Прошлой ночью мы с сыном болтали о бейсболе, школе, его подруге, отце и сыне, о всяких вещах, прежде чем он отправился спать. Во время нашего разговора я заметил остатки пасхальной корзинки на полке в углу комнаты у его стола. «Можно мне мармелад?» - спросил я. «Они все ушли, - сказал он мне. Я люблю желейные бобы. Я могу обойтись без шоколадных зайчиков (мне все равно надоело откусывать им головы) и зефирных пирожков, но мармеладки обожаю.
Вот и все. Официально: конец пасхального сезона. Даже черные мармеладки исчезли. Величие, великолепие, чудо Пасхи теперь почти далекое прошлое. Помпезность музыки и поэзии: «Христос Господь воскрес сегодня» и резкие «Семь строф на Пасху» Апдайка: «Не ошибитесь; если он вообще воскрес, то это было как Его тело». Они исчезли.
Волны воскресения стихли. Как и моя духовность. Он еще не в лохмотьях, как пасхальная корзинка моего сына, но уже спокойнее. Гробница какое-то время пустовала; стало меньше новостей, никто не бежит посмотреть на могильные пелены и не уходит, почесывая затылок в изумлении, как это сделал Петр.
Довольно скоро, на самом деле, церковь устроится на долгое лето того, что она называет обычным временем. Как бесперспективно.
Но пока нет. В это воскресенье, 19 мая th, мы празднуем Пятидесятницу, средний ребенок христианских праздников, зажатый между Рождеством и Пасхой. Пятидесятница не привлекает к себе внимания. Ни мишуры, ни яиц пастельных тонов.

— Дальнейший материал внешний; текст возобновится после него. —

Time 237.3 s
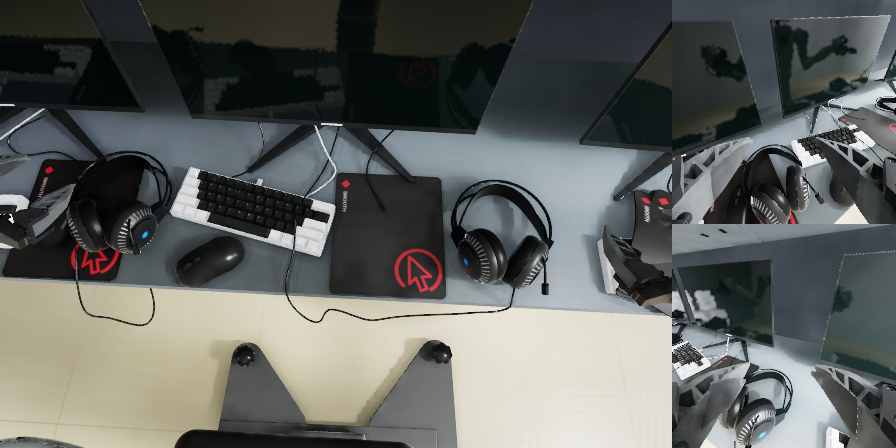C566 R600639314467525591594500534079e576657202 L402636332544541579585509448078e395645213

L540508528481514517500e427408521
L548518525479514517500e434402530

Есть, однако, отличительная магия Пятидесятницы – полномасштабный экстаз, почти незаконное переживание Бога. В ту первую Пятидесятницу, после того как языки, как огненные, почили на всех, а друзья и семья Иисуса заговорили на иных языках, люди собрались вокруг, чтобы посмотреть в девять утра. То, что они увидели, не было похоже на многие воскресные утренние церковные службы. То, что они увидели, больше походило на последствия вечеринки. «Все дивились и недоумевали, говоря друг другу: что это значит? а иные насмехались и говорили: они напитались новым вином» (Деяния 2:13). Они, конечно, не были пьяны, но выглядели так.

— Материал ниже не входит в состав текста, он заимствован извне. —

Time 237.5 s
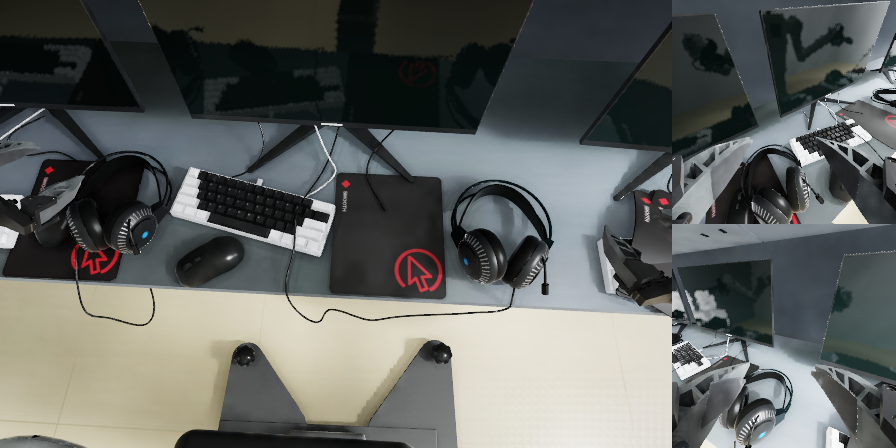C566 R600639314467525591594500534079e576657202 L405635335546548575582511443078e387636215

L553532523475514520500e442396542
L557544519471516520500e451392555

Разве это не нечто, быть настолько поглощенным Богом, что зрители думают, что мы опьянены сладким вином? Разве не замечательно было бы оседлать край экстаза? «У кого-нибудь есть хоть малейшее представление о том, какую силу мы так беспечно призываем?» - спрашивает Энни Диллард. -- Или, как я подозреваю, никто не верит ни единому слову? …Безумие ходить в церковь в дамских соломенных и бархатных шляпках; мы все должны носить защитные шлемы. Швейцары должны выдавать спасательные жилеты и сигнальные ракеты; они должны привязать нас к нашим скамейкам».

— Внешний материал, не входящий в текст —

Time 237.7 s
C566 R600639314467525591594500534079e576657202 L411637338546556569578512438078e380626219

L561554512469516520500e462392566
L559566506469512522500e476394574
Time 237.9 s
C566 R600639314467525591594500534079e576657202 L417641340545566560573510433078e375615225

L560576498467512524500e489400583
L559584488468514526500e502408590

Пятидесятница. Аварийные шлемы. Сигнальные ракеты-языки, как огня, обрушившиеся на каждого из нас.
Но это только половина истории Пятидесятницы. Когда заговорили друзья и семья Иисуса, экстаз превратился в остроту, а опьянение приняло форму преднамеренного рассказа правды. «Удивляясь и изумляясь, - спрашивали зрители с отвисшей челюстью, - как это… на наших языках мы слышим, как они говорят о похвальных делах Бога» (Деяния 2:11). Достохвальные деяния Бога - это сокращение от активного участия Бога в истории. В основе еврейской Торы Моисей призывал израильтян «признать похвальные дела Бога, крепкую руку Бога и простертую мышцу Бога» (Второзаконие 11: 2). В глубокой древней поэзии мы находим слова: «Пойте Богу, пойте Богу; поведай о всех похвальных делах Божиих» (Пс. 105:1-2).
Способность зрителей слышать похвальные деяния Бога на языках их родных городов говорит нам кое-что об экстазе: его цель - сообщать о работе Бога с полной, даже чудесной, ясностью.
Полный отказ и абсолютная ясность. Какое волнение, так глубоко ощущать Бога и так убедительно излагать истину. Это великолепие, которое мы не хотели бы пропустить в это воскресенье, обычный день в неизведанном пространстве времени между Пасхой и Рождеством.
Как нам не упустить этот опыт сквозь пальцы? Как мы готовимся к Пятидесятнице? Приходи завтра и узнаешь.